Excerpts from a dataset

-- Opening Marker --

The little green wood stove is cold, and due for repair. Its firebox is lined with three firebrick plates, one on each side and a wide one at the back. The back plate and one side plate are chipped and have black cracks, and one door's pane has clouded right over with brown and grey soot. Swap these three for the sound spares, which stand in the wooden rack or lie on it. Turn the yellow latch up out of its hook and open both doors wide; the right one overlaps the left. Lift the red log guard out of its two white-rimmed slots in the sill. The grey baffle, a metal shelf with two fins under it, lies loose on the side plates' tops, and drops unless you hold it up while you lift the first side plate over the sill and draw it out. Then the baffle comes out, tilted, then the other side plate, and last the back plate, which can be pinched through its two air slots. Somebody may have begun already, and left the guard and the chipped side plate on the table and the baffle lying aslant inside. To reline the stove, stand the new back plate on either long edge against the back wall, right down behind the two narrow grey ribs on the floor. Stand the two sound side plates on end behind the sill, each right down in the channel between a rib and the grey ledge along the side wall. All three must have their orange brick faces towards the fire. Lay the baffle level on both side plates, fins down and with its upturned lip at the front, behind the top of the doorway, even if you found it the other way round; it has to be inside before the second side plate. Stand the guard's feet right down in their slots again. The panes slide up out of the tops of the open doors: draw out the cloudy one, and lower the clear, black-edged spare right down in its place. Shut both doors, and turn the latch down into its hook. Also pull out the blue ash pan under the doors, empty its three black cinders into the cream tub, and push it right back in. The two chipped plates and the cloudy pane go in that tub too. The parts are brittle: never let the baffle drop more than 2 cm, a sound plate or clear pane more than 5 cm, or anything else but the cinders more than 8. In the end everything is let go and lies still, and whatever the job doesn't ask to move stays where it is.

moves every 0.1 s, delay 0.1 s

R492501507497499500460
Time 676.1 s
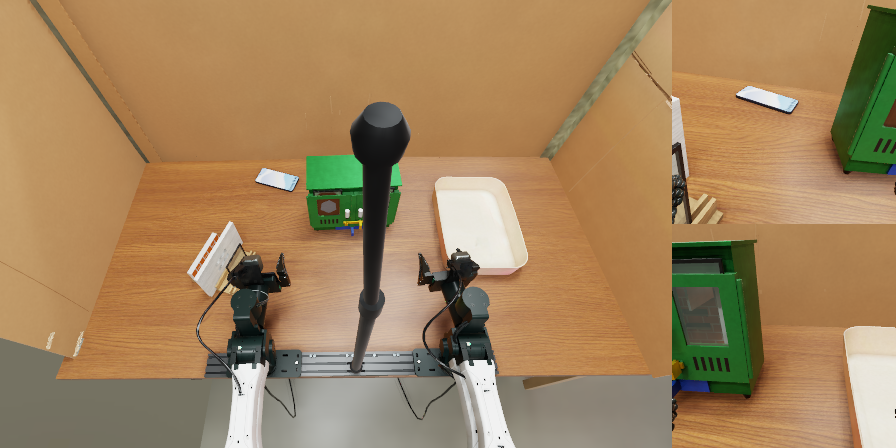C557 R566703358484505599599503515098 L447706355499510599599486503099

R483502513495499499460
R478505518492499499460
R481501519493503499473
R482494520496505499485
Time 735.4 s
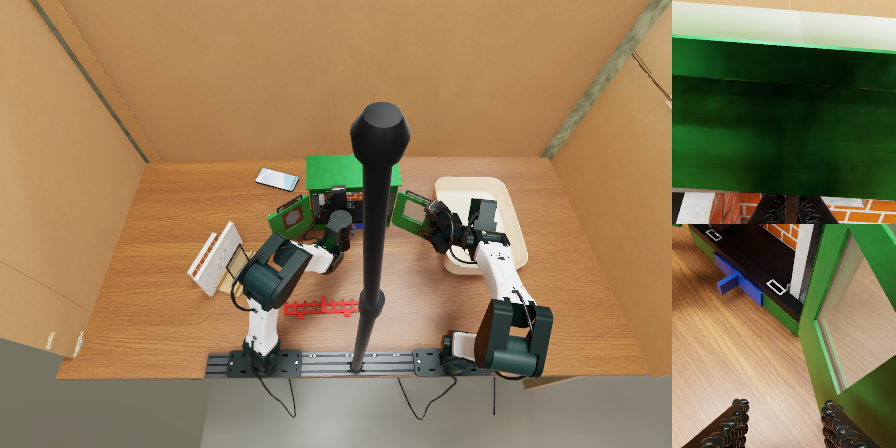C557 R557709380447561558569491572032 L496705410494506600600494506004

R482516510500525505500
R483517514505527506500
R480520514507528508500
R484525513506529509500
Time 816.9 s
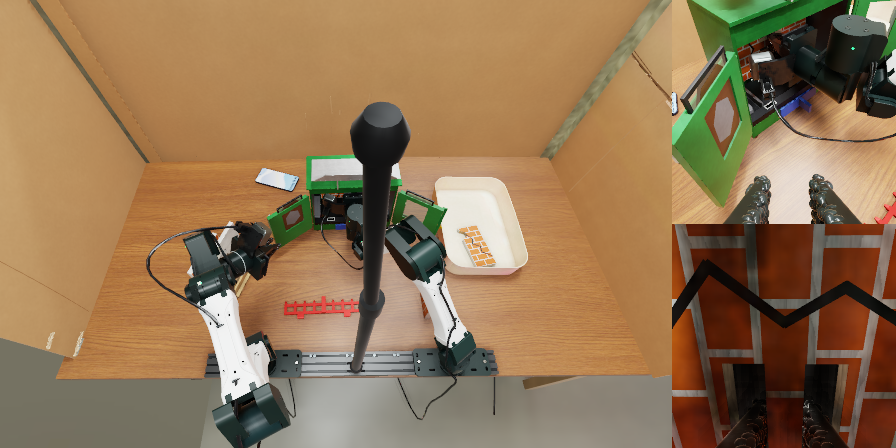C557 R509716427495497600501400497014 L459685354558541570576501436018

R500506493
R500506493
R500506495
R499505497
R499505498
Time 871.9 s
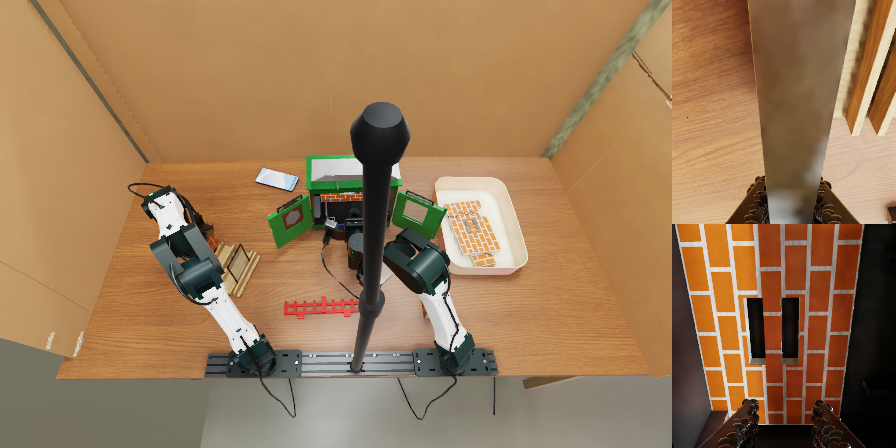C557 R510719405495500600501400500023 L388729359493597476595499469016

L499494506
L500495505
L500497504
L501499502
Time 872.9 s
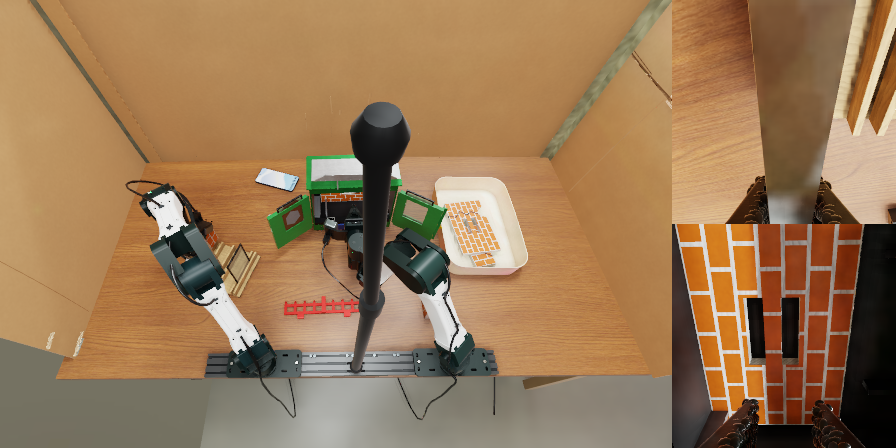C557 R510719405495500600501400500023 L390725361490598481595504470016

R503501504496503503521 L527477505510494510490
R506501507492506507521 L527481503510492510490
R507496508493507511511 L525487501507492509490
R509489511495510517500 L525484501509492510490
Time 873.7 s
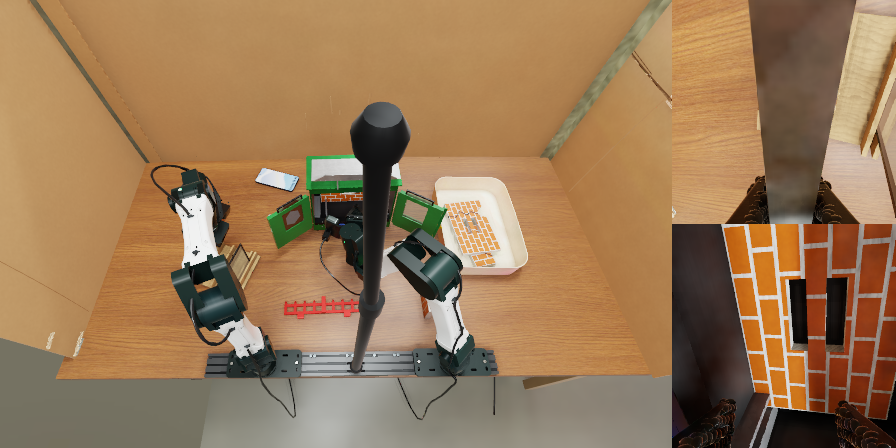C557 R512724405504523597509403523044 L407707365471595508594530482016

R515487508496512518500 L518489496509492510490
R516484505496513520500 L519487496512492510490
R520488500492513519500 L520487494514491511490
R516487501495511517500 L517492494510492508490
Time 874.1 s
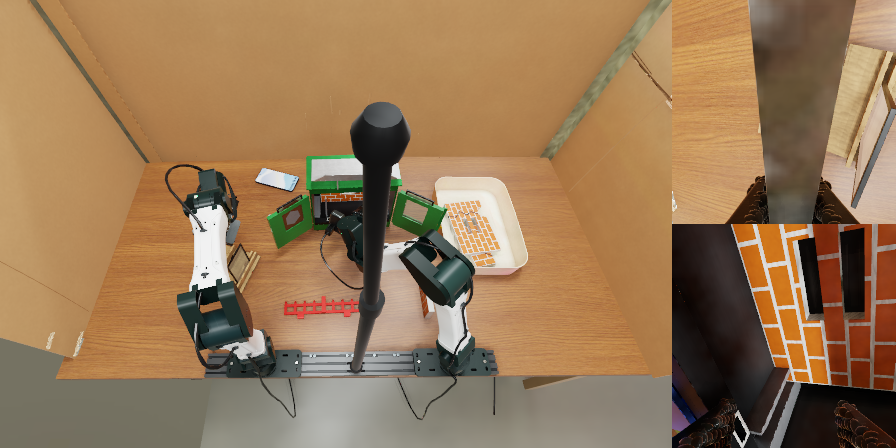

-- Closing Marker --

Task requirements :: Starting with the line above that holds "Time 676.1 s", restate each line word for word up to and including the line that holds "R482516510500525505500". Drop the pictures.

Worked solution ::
Time 676.1 s
C557 R566703358484505599599503515098 L447706355499510599599486503099

R483502513495499499460
R478505518492499499460
R481501519493503499473
R482494520496505499485
Time 735.4 s
C557 R557709380447561558569491572032 L496705410494506600600494506004

R482516510500525505500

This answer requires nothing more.